As speculated, SARS-CoV2 RNA viruses cross species barriers into humans; they would not be well-adapted to host cells. They should modify and allow them to adapt and become able to replicate within, and broad transmit humans. However, we do not catch data about testing the relative replication cycle in human cells. It would be difficult to verify human interference with the impact of co-strains relatively. Thus, a balance between SARS-CoV2 virulence and patient’s genetics personal phenomena with environmental factors would be important to confirm the subtypes of origin and evolution.
Due to study limitations, we cannot handle the SARS-CoV2 biological study directly from patient specimens, which will not observe the correlation from clinical to laboratory analysis directly.

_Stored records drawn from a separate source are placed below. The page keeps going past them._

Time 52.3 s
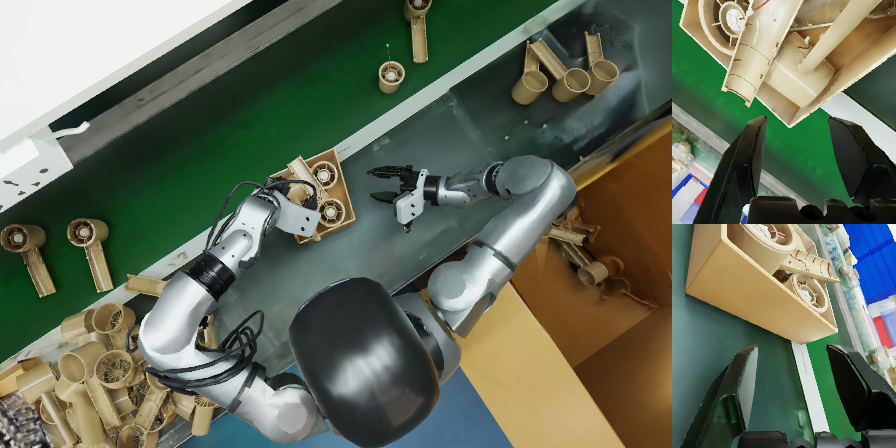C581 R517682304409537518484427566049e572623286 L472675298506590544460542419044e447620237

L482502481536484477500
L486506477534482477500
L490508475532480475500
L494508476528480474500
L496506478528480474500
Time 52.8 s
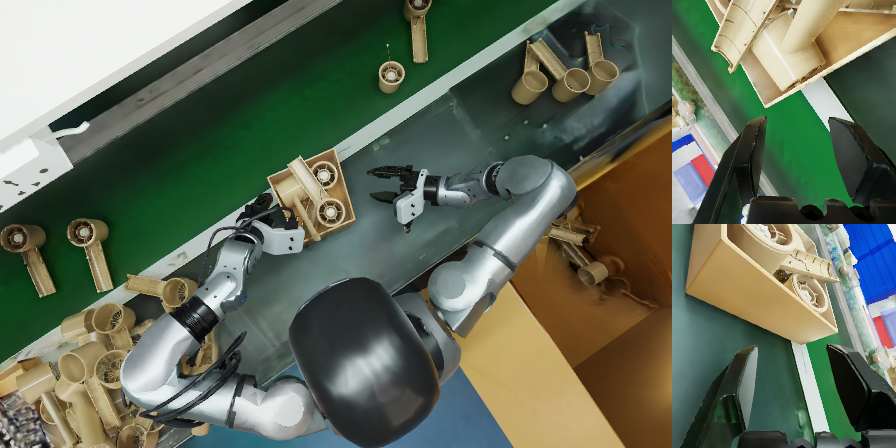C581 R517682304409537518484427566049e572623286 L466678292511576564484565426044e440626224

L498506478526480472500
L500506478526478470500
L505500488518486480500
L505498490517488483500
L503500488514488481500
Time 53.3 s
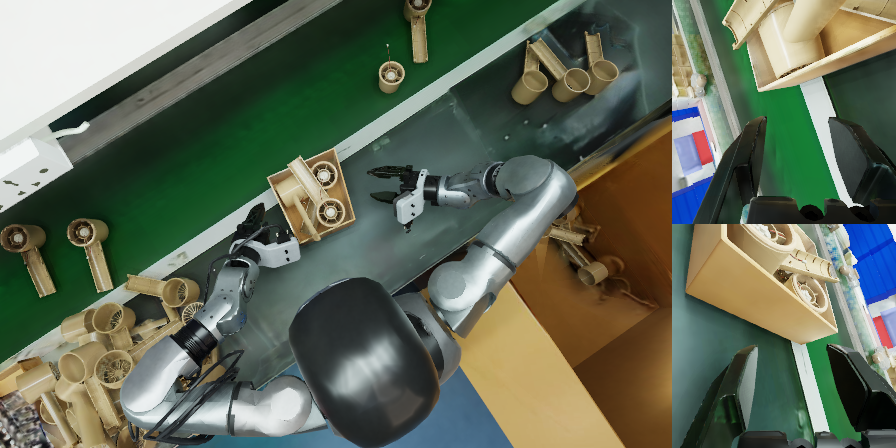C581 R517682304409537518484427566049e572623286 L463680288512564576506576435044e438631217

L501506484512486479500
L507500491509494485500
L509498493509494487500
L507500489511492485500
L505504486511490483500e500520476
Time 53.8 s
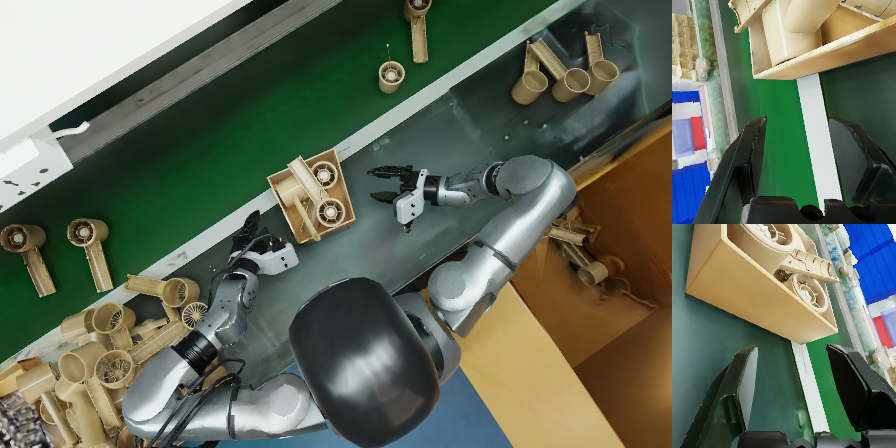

In conclusion, we analyzed 10 sequences from the NCBI database by genome alignment and found no difference in amino acid sequences within M and N proteins. There are two amino acid variances in S protein region. One mutation found from South Korea sequence is verified. Two possible “L” and “S” SNPs found in ORF1ab and ORF8 regions are detected. Since our data are limited to a small population, more studies about the biological symptoms of SARS-CoV2 in clinic animals and humans will manipulate an understanding on the origin of pandemic crisis.
This research was funded by Taipei Veterans General Hospital; grant numbers V107E-002-2, V108D46-004-MY2-1, V108E-006-4, 108E-006-5, and 109VACS-003.